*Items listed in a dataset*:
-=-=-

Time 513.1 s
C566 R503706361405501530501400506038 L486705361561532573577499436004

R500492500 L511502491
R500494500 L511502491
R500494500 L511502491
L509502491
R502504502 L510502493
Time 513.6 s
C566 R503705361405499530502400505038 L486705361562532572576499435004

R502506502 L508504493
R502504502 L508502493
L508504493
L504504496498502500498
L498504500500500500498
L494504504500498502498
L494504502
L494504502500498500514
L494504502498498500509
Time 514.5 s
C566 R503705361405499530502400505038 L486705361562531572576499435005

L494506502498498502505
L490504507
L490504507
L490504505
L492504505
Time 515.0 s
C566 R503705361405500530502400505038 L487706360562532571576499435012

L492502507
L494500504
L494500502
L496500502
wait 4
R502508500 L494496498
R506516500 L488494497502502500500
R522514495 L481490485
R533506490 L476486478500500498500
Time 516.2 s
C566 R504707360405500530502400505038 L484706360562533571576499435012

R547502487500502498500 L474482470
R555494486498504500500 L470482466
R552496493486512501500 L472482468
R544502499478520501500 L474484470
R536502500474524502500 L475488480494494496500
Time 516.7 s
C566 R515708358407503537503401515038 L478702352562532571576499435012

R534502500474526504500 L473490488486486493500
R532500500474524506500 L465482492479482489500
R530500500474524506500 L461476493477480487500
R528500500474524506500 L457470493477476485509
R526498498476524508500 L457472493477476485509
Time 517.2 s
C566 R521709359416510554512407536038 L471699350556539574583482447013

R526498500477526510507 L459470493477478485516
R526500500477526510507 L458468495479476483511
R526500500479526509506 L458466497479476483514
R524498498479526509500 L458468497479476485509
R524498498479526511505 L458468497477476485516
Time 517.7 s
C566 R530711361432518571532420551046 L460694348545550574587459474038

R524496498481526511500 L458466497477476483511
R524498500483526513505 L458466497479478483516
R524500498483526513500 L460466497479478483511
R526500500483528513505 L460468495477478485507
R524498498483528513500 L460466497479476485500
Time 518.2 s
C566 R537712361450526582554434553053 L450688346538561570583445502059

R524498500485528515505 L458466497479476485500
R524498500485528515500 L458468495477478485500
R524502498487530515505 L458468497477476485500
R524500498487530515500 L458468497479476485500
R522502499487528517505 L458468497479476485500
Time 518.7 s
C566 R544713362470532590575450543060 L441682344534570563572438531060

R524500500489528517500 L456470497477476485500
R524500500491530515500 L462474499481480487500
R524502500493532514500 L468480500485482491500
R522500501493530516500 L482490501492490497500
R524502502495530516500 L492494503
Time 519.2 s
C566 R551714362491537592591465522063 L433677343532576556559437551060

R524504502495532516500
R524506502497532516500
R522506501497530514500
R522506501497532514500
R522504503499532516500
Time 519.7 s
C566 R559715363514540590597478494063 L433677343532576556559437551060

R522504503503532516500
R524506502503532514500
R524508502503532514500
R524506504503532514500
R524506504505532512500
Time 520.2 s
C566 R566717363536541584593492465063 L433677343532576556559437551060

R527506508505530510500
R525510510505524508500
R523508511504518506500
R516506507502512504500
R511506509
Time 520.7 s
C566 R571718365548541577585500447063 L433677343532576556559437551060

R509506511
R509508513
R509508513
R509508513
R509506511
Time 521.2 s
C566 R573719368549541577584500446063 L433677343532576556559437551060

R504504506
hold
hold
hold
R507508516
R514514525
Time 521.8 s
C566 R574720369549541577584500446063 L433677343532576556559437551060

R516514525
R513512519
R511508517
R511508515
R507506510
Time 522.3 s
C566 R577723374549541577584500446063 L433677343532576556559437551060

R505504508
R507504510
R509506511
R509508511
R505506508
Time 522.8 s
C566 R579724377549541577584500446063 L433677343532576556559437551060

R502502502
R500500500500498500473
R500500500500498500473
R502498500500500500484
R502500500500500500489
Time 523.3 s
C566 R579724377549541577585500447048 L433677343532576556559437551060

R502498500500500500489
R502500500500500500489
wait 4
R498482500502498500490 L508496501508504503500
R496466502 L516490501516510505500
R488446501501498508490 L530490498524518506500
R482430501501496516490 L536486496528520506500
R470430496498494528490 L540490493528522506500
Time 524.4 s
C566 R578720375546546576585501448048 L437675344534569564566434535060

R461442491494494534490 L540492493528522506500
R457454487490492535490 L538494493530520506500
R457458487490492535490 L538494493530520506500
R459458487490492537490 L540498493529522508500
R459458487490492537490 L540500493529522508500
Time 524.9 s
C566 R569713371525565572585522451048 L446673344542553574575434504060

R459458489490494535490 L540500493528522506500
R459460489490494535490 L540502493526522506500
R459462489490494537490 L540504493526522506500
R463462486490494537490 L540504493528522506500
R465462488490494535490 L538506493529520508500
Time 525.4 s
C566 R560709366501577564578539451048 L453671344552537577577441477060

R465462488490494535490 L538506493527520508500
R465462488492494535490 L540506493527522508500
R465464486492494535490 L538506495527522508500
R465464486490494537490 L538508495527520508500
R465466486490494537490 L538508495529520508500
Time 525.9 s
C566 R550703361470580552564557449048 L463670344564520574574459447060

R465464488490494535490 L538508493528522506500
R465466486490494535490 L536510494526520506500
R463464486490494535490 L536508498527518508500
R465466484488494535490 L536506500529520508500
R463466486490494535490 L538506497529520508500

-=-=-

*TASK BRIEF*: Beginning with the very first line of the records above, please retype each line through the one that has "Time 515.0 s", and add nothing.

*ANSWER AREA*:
Time 513.1 s
C566 R503706361405501530501400506038 L486705361561532573577499436004

R500492500 L511502491
R500494500 L511502491
R500494500 L511502491
L509502491
R502504502 L510502493
Time 513.6 s
C566 R503705361405499530502400505038 L486705361562532572576499435004

R502506502 L508504493
R502504502 L508502493
L508504493
L504504496498502500498
L498504500500500500498
L494504504500498502498
L494504502
L494504502500498500514
L494504502498498500509
Time 514.5 s
C566 R503705361405499530502400505038 L486705361562531572576499435005

L494506502498498502505
L490504507
L490504507
L490504505
L492504505
Time 515.0 s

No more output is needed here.